Prognosis is very poor when IVH results from intracerebral hemorrhage related to high blood pressure and is even worse when hydrocephalus follows. It can result in dangerous increases in ICP and can cause potentially fatal brain herniation. Even independently, IVH can cause morbidity and mortality. First, intraventricular blood can lead to a clot in the CSF conduits blocking its flow and leading to obstructive hydrocephalus which may quickly result in increased intracranial pressure and death.
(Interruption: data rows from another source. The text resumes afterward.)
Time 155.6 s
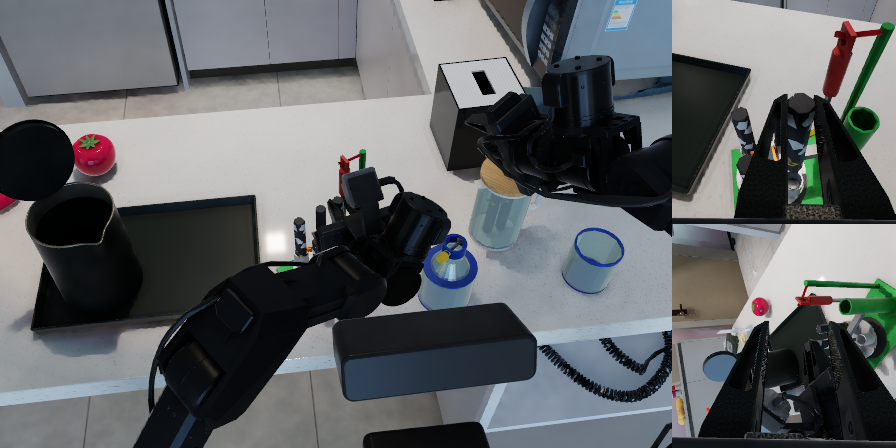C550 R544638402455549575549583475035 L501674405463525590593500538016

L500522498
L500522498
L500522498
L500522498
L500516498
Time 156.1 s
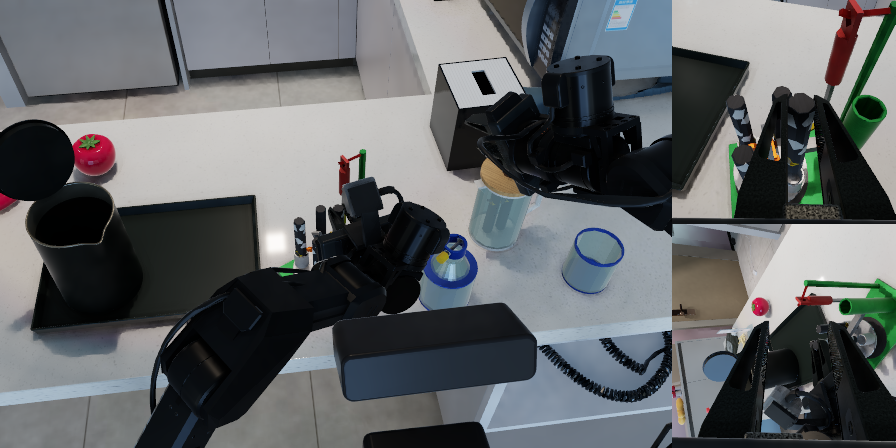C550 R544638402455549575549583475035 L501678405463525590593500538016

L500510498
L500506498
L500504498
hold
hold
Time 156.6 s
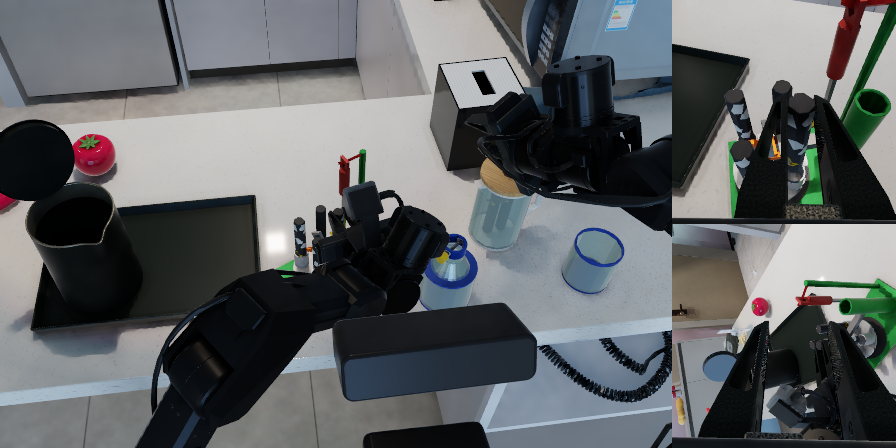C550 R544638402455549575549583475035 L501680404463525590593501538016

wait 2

Second, the breakdown products from the blood clot may generate an inflammatory response that damages the arachnoid granulations, inhibiting the regular reabsorption of CSF and resulting in permanent communicating hydrocephalus.

===Associated conditions===
Brain contusions and subarachnoid hemorrhages are commonly associated with IVH. The bleeding can involve the anterior communicating artery or the posterior communicating artery.

In both adults and infants, IVH can cause dangerous increases in ICP, damage to the brain tissue, and hydrocephalus.

==Epidemiology==
IVH has been reported to occur in approximately 25% of infants who are born with a very low birth weight. In preterm infants, intraventricular haemorrhage and germinal matrix haemorrhage are the most widely reported neurological disorders. Approximately 12,000 infants each year are diagnosed with germinal matrix haemorrhage or intraventricular haemorrhage in the United States.

==Research==

In 2002, a Dutch retrospective study analysed cases where neonatologists had intervened and drained CSF by lumbar or ventricular punctures if ventricular width (as shown on ultrasound) exceeded the 97th centile as opposed to the 97th centile plus 4 mm. Professors Whitelaw's original Cochrane review published in 2001 as well as evidence from previous randomised control trials indicated that interventions should be based on clinical signs and symptoms of ventricular dilatation. An international trial has instead looked an early (97th centile) versus late (97th centile plus 4 mm) for intervening and draining CSF.

DRIFT has been tested in an international randomised clinical trial; although it did not significantly lower the need for shunt surgery, severe cognitive disability at two years Bayley (MDI <55) was significantly reduced. Repeated lumbar punctures are used widely to reduce the effects in increased intracranial pressure and an alternative to ventriculoperitoneal (VP) shunt surgery that cannot be performed in case of intraventricular haemorrhage. The relative risk of repeated lumbar puncture is close to 1.0, therefore it is not statistically therapeutic when compared to conservative management and does raise the risk of subsequent CSF infection.